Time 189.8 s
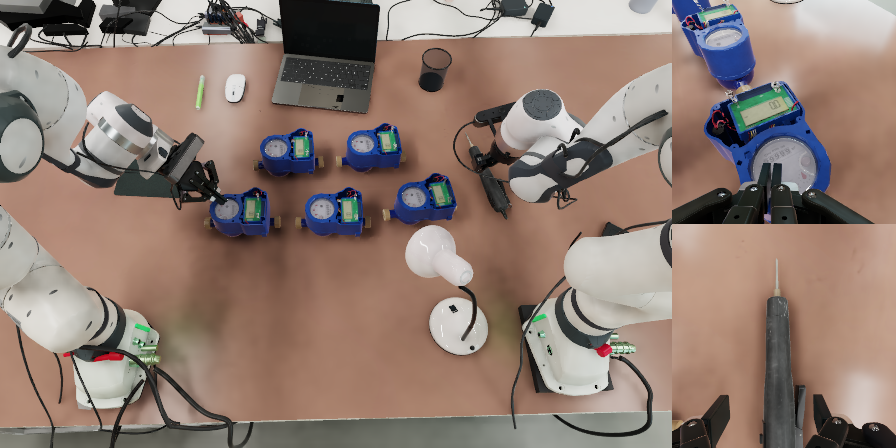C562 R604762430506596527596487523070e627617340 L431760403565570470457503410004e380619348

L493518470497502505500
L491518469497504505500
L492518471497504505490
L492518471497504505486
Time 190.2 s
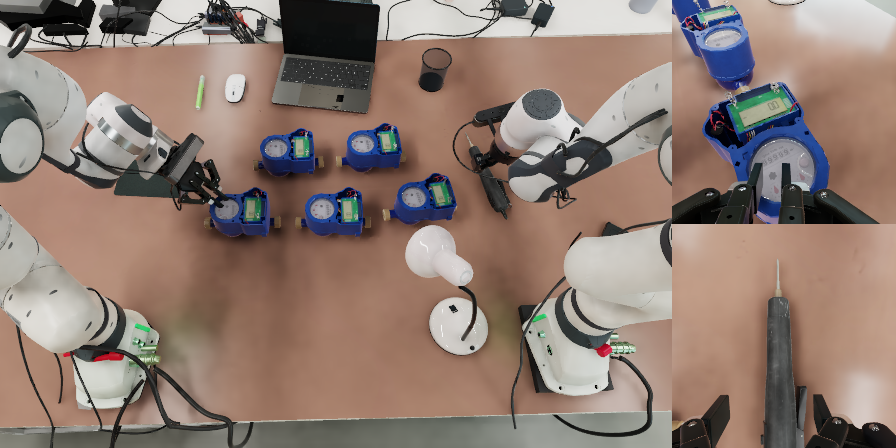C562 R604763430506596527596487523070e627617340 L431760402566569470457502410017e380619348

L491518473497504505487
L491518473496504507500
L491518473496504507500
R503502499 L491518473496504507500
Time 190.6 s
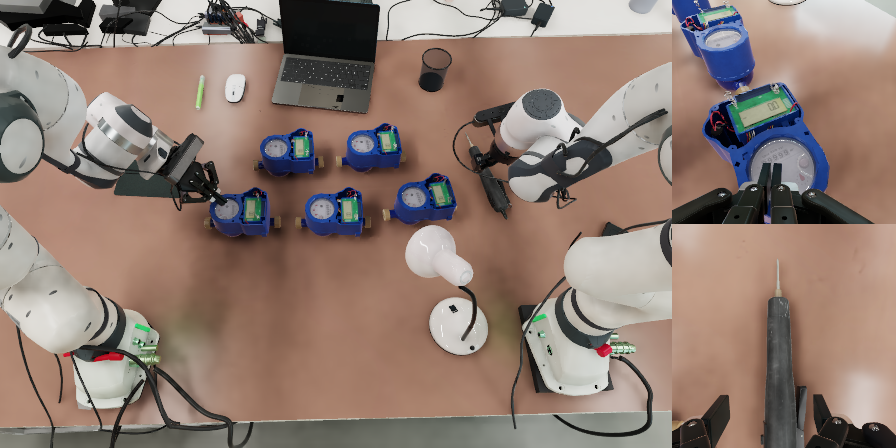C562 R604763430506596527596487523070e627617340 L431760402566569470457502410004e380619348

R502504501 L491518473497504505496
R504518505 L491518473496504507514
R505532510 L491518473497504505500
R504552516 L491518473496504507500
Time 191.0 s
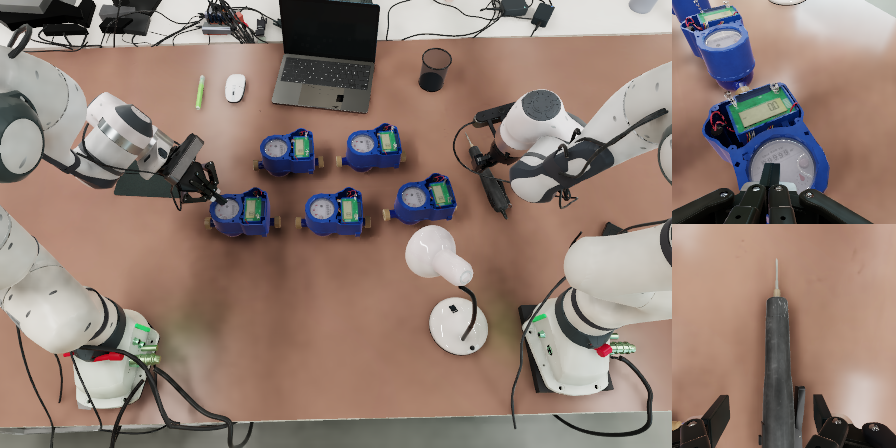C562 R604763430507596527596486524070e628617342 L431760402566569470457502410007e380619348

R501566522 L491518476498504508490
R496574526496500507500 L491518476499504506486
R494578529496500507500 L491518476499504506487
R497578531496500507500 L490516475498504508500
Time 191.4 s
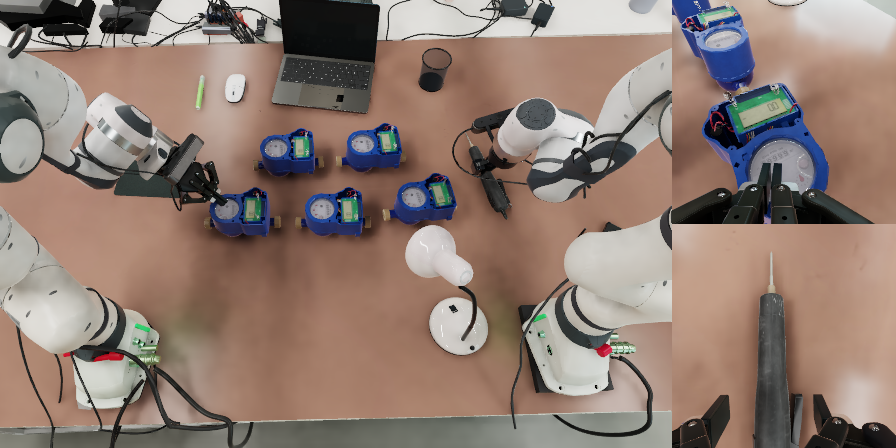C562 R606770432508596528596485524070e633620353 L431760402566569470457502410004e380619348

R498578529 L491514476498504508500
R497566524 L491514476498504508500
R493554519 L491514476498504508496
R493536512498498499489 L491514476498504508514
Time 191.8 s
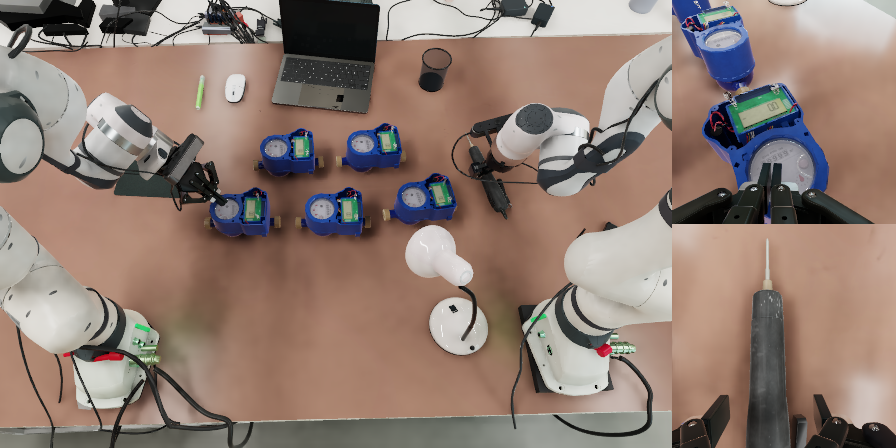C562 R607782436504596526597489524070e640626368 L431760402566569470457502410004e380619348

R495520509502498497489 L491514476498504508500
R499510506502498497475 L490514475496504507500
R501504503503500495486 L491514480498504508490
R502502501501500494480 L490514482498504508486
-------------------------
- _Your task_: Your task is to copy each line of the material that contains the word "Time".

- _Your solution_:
Time 189.8 s
Time 190.2 s
Time 190.6 s
Time 191.0 s
Time 191.4 s
Time 191.8 s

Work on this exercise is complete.